Caimán. Para ese tiempo existía una gran presión popular para quitar a Somoza de la jefatura militar y política del país. Cuando Argüello dijo su famosa frase en la Tribuna Monumental donde tomaba posesión, el público le cantó a Somoza: “Se va el caimán, se va el caimán”.

Entrevista. Por esos días el periodista del diario Flecha, Agustín Fuentes, conocido como Fuentitos, entrevistó a Somoza García, a quien le dijo que Argüello había declarado que lo iba a destituir de la jefatura de la Guardia Nacional. “No me preocupa. Yo lo puse, yo lo puedo quitar”, respondió Somoza.

Golpe de Estado. Argüello le notificó personalmente a Somoza su destitución como jefe director de la Guardia Nacional, y le dijo que debía marcharse del país. Somoza fingió aceptar su destino, pero al día siguiente, 26 de mayo, las tropas de la Guardia Nacional tomaron por asalto el Palacio Nacional, sede del Congreso, rodearon Casa Presidencial y cortaron las comunicaciones. El golpe de Estado estaba en marcha.

Loco. El domingo 25 de mayo de 1947, por la noche, el Congreso dominado por los somocistas declaró que Leonardo Argüello no tenía capacidad para gobernar. En el acuerdo no se citó ningún artículo constitucional en respaldo de la medida.
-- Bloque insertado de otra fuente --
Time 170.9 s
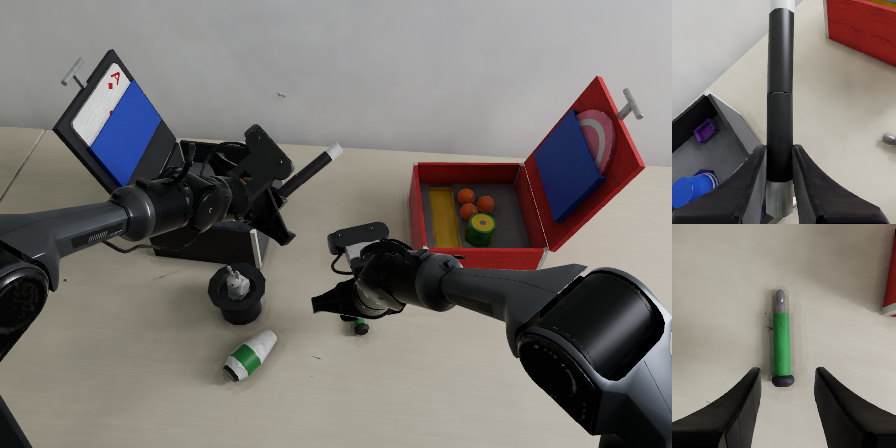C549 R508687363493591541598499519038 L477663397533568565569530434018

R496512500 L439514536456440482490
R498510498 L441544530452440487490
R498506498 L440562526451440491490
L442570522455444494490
26 días. En la madrugada del lunes 26 de mayo, Argüello se asiló en la Embajada de México. 26 días fue presidente de la República. Nunca quiso firmar su renuncia. Durante seis meses permaneció asilado en la embajada mexicana, hasta que salió hacia México el 1 de diciembre de ese mismo año 1947. Murió 14 días después de haber llegado a México. Cercanos a Anastasio Somoza García dicen que lo que más le dolió de la “traición de Argüello” fue la ingratitud de quien él había hecho presidente con trampas. Y que en alguna discusión le espetó: “Vos sos presidente porque yo te di los votos de (Enoc) Aguado”.